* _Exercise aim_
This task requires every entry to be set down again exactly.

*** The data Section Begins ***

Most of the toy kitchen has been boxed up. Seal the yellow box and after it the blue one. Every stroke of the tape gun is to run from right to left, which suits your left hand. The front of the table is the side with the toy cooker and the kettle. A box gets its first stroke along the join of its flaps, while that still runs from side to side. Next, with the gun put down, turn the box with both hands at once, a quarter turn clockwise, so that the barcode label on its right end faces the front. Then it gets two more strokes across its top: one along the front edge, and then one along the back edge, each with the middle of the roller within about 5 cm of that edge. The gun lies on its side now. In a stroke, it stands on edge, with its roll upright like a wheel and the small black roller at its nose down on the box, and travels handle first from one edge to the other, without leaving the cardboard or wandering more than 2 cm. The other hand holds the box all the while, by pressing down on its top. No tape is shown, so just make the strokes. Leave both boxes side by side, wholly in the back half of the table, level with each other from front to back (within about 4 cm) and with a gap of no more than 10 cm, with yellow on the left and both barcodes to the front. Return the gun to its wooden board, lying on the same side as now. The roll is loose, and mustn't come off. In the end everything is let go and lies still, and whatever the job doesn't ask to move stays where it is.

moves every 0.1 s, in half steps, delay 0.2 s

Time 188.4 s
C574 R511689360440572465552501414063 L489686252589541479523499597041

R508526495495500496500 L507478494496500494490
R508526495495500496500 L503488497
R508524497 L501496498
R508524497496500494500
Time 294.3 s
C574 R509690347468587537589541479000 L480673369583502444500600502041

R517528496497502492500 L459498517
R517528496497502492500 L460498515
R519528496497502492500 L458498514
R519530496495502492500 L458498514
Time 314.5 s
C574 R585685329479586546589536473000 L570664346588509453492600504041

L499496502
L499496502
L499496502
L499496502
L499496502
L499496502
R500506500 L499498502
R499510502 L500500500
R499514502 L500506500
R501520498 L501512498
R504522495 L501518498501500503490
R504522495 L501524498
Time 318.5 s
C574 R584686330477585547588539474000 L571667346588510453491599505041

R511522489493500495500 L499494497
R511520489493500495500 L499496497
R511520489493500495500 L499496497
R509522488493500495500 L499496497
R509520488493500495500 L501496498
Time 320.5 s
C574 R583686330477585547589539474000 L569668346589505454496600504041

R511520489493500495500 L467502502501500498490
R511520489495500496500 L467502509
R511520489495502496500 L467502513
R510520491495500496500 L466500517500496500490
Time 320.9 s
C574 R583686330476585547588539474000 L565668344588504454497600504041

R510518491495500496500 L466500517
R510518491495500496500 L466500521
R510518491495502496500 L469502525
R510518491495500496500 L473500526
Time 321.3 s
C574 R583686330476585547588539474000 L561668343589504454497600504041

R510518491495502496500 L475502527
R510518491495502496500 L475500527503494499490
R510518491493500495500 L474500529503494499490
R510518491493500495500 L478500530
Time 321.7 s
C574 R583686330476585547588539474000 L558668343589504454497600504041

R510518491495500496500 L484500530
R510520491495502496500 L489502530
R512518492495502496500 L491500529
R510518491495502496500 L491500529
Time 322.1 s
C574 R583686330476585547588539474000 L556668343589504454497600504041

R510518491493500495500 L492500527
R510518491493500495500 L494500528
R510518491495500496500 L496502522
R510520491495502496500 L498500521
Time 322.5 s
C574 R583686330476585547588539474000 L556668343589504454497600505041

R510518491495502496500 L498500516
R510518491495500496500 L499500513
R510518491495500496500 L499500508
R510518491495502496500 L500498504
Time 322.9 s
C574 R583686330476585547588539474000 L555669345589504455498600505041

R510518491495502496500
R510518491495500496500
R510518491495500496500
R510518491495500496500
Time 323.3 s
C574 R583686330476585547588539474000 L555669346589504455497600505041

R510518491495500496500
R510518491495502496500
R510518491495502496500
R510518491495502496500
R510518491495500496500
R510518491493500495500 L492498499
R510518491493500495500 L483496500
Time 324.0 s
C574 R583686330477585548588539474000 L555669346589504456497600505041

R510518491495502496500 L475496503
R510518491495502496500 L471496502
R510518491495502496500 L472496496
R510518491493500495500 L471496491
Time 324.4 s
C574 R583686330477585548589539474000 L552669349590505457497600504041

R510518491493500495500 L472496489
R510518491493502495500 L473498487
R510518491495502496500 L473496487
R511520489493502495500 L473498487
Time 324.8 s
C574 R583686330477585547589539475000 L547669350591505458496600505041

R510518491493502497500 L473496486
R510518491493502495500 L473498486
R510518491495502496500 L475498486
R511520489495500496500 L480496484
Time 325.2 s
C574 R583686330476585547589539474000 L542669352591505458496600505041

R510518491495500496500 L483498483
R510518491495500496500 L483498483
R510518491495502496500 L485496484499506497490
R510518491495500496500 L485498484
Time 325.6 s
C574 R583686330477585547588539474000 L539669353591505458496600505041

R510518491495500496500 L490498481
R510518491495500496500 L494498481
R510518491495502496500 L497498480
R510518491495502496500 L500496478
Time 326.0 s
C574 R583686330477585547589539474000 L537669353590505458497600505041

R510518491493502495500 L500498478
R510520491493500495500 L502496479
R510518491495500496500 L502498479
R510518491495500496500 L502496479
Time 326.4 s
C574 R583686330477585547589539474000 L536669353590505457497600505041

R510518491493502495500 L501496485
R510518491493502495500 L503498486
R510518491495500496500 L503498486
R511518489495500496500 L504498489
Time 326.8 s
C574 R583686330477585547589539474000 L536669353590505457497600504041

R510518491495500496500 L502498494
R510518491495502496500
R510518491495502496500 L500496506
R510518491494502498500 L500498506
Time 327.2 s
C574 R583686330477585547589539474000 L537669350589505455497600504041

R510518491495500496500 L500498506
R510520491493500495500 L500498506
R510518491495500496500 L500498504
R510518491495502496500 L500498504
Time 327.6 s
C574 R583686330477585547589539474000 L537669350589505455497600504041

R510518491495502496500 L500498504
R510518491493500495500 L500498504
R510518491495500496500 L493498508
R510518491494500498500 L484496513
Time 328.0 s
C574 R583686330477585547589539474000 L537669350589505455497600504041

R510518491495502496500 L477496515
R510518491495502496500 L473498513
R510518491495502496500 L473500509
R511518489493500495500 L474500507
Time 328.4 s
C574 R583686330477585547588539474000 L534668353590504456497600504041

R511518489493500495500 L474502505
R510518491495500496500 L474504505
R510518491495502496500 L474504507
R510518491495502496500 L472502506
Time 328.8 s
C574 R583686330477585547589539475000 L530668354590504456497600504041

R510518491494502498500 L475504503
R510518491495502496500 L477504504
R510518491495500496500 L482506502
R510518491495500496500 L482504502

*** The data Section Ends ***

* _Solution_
Most of the toy kitchen has been boxed up. Seal the yellow box and after it the blue one. Every stroke of the tape gun is to run from right to left, which suits your left hand. The front of the table is the side with the toy cooker and the kettle. A box gets its first stroke along the join of its flaps, while that still runs from side to side. Next, with the gun put down, turn the box with both hands at once, a quarter turn clockwise, so that the barcode label on its right end faces the front. Then it gets two more strokes across its top: one along the front edge, and then one along the back edge, each with the middle of the roller within about 5 cm of that edge. The gun lies on its side now. In a stroke, it stands on edge, with its roll upright like a wheel and the small black roller at its nose down on the box, and travels handle first from one edge to the other, without leaving the cardboard or wandering more than 2 cm. The other hand holds the box all the while, by pressing down on its top. No tape is shown, so just make the strokes. Leave both boxes side by side, wholly in the back half of the table, level with each other from front to back (within about 4 cm) and with a gap of no more than 10 cm, with yellow on the left and both barcodes to the front. Return the gun to its wooden board, lying on the same side as now. The roll is loose, and mustn't come off. In the end everything is let go and lies still, and whatever the job doesn't ask to move stays where it is.

moves every 0.1 s, in half steps, delay 0.2 s

Time 188.4 s
C574 R511689360440572465552501414063 L489686252589541479523499597041

R508526495495500496500 L507478494496500494490
R508526495495500496500 L503488497
R508524497 L501496498
R508524497496500494500
Time 294.3 s
C574 R509690347468587537589541479000 L480673369583502444500600502041

R517528496497502492500 L459498517
R517528496497502492500 L460498515
R519528496497502492500 L458498514
R519530496495502492500 L458498514
Time 314.5 s
C574 R585685329479586546589536473000 L570664346588509453492600504041

L499496502
L499496502
L499496502
L499496502
L499496502
L499496502
R500506500 L499498502
R499510502 L500500500
R499514502 L500506500
R501520498 L501512498
R504522495 L501518498501500503490
R504522495 L501524498
Time 318.5 s
C574 R584686330477585547588539474000 L571667346588510453491599505041

R511522489493500495500 L499494497
R511520489493500495500 L499496497
R511520489493500495500 L499496497
R509522488493500495500 L499496497
R509520488493500495500 L501496498
Time 320.5 s
C574 R583686330477585547589539474000 L569668346589505454496600504041

R511520489493500495500 L467502502501500498490
R511520489495500496500 L467502509
R511520489495502496500 L467502513
R510520491495500496500 L466500517500496500490
Time 320.9 s
C574 R583686330476585547588539474000 L565668344588504454497600504041

R510518491495500496500 L466500517
R510518491495500496500 L466500521
R510518491495502496500 L469502525
R510518491495500496500 L473500526
Time 321.3 s
C574 R583686330476585547588539474000 L561668343589504454497600504041

R510518491495502496500 L475502527
R510518491495502496500 L475500527503494499490
R510518491493500495500 L474500529503494499490
R510518491493500495500 L478500530
Time 321.7 s
C574 R583686330476585547588539474000 L558668343589504454497600504041

R510518491495500496500 L484500530
R510520491495502496500 L489502530
R512518492495502496500 L491500529
R510518491495502496500 L491500529
Time 322.1 s
C574 R583686330476585547588539474000 L556668343589504454497600504041

R510518491493500495500 L492500527
R510518491493500495500 L494500528
R510518491495500496500 L496502522
R510520491495502496500 L498500521
Time 322.5 s
C574 R583686330476585547588539474000 L556668343589504454497600505041

R510518491495502496500 L498500516
R510518491495500496500 L499500513
R510518491495500496500 L499500508
R510518491495502496500 L500498504
Time 322.9 s
C574 R583686330476585547588539474000 L555669345589504455498600505041

R510518491495502496500
R510518491495500496500
R510518491495500496500
R510518491495500496500
Time 323.3 s
C574 R583686330476585547588539474000 L555669346589504455497600505041

R510518491495500496500
R510518491495502496500
R510518491495502496500
R510518491495502496500
R510518491495500496500
R510518491493500495500 L492498499
R510518491493500495500 L483496500
Time 324.0 s
C574 R583686330477585548588539474000 L555669346589504456497600505041

R510518491495502496500 L475496503
R510518491495502496500 L471496502
R510518491495502496500 L472496496
R510518491493500495500 L471496491
Time 324.4 s
C574 R583686330477585548589539474000 L552669349590505457497600504041

R510518491493500495500 L472496489
R510518491493502495500 L473498487
R510518491495502496500 L473496487
R511520489493502495500 L473498487
Time 324.8 s
C574 R583686330477585547589539475000 L547669350591505458496600505041

R510518491493502497500 L473496486
R510518491493502495500 L473498486
R510518491495502496500 L475498486
R511520489495500496500 L480496484
Time 325.2 s
C574 R583686330476585547589539474000 L542669352591505458496600505041

R510518491495500496500 L483498483
R510518491495500496500 L483498483
R510518491495502496500 L485496484499506497490
R510518491495500496500 L485498484
Time 325.6 s
C574 R583686330477585547588539474000 L539669353591505458496600505041

R510518491495500496500 L490498481
R510518491495500496500 L494498481
R510518491495502496500 L497498480
R510518491495502496500 L500496478
Time 326.0 s
C574 R583686330477585547589539474000 L537669353590505458497600505041

R510518491493502495500 L500498478
R510520491493500495500 L502496479
R510518491495500496500 L502498479
R510518491495500496500 L502496479
Time 326.4 s
C574 R583686330477585547589539474000 L536669353590505457497600505041

R510518491493502495500 L501496485
R510518491493502495500 L503498486
R510518491495500496500 L503498486
R511518489495500496500 L504498489
Time 326.8 s
C574 R583686330477585547589539474000 L536669353590505457497600504041

R510518491495500496500 L502498494
R510518491495502496500
R510518491495502496500 L500496506
R510518491494502498500 L500498506
Time 327.2 s
C574 R583686330477585547589539474000 L537669350589505455497600504041

R510518491495500496500 L500498506
R510520491493500495500 L500498506
R510518491495500496500 L500498504
R510518491495502496500 L500498504
Time 327.6 s
C574 R583686330477585547589539474000 L537669350589505455497600504041

R510518491495502496500 L500498504
R510518491493500495500 L500498504
R510518491495500496500 L493498508
R510518491494500498500 L484496513
Time 328.0 s
C574 R583686330477585547589539474000 L537669350589505455497600504041

R510518491495502496500 L477496515
R510518491495502496500 L473498513
R510518491495502496500 L473500509
R511518489493500495500 L474500507
Time 328.4 s
C574 R583686330477585547588539474000 L534668353590504456497600504041

R511518489493500495500 L474502505
R510518491495500496500 L474504505
R510518491495502496500 L474504507
R510518491495502496500 L472502506
Time 328.8 s
C574 R583686330477585547589539475000 L530668354590504456497600504041

R510518491494502498500 L475504503
R510518491495502496500 L477504504
R510518491495500496500 L482506502
R510518491495500496500 L482504502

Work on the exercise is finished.